She’d been numb at first, but as she started to warm up, as her body relaxed into sleep, she’d begun to cry. Tears flowed for the work she’d done to become the best of the best—all the clients she’d wooed, the image she’d made for herself, and all the people whose public personae were tied up with hers.
She refused to shed a tear for Mark Webster and the way he’d kissed her and claimed her on the mezzanine. Not for what he’d made her want, how he’d made her forget herself and all the boundaries that kept her life neat and clean. And above all, not for the way he made her feel. Alive. Herself. Real.
Elisa came over and set the pale purple drinks down on the coffee table. Haven picked hers up and took a long slug. She’d already had two and they weren’t working the way they needed to. “Get out the computer. Let’s look at your database.”
“Haven. That’s not what you want.”
“What does it matter what I want? It’s over with Mark. He made it more than clear.”
“Have you tried getting in touch with him?”
Not till you’re ready. Not till you know what you want.
She kept hearing the way he’d described himself. Burnout, has-been, drunk, brawler, scruffy unshaven guy with shit taste in clothes. The way the world saw him, the way she’d seen him before she’d remade him. The way he believed she still saw him.
What she saw when she pictured him was the tenderness on his face when she’d told him how hard it was for her to get naked without making everything just so first. He’d said he didn’t care if she was waxed or unwaxed, if her apartment was clean or dirty, he wanted her, and he wanted her to be comfortable.
“Haven,” Elisa said patiently. “You are paying me a lot of money to fix your love life. A lot. And if you want that money not to be a total waste, I need to know what the hell is going on with Mark Webster. Aside from what the rags report, which is titillating and speculative but unsatisfying, I need you to tell me everything.”
A tear ran down Haven’s face. A single tear, which she swatted back like a bug.

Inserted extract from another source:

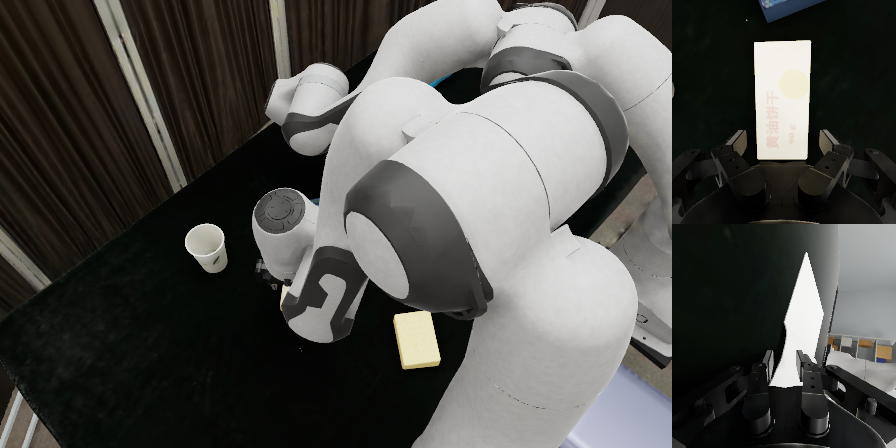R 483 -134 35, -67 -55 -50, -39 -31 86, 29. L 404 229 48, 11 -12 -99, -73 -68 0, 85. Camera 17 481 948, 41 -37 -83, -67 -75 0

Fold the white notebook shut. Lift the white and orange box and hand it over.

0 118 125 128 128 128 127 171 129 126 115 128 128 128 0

“Oh, hon,” said Elisa, and she scooted over on the couch and put her arms around Haven. “You are in love with him.”
It all came out, then, all poured out, the whole story unfolding from beginning to end in its shameful beauty and chaos.
Charme, where Mark Webster had been his scruffy, combative self and Haven had not hated him nearly as much as she’d expected to.
The barbershop and the department store, Mark’s unavoidable male beauty emerging from the layers of defense he’d piled over himself—the long hair, the shaggy almost beard, the awful clothes. And, as if it, too, had been hidden in there, his charm, the light in his eyes, the way he seemed to see through her—all the best of Mark rising to the surface.
The night at Village Blues, when she’d seen what all of that charm and light could do. When she’d seen inside him. When he’d gotten inside her.
The music lesson, when she’d understood how much he had to give to the world and she’d seen how deeply he cared about his father.
Their meeting with Pete in her office and their explosive encounter after he left. The way she’d tried to reduce what happened between them, to make it manageable. To put it in a box and tie it up neatly with a ribbon so it wouldn’t break out and overwhelm her.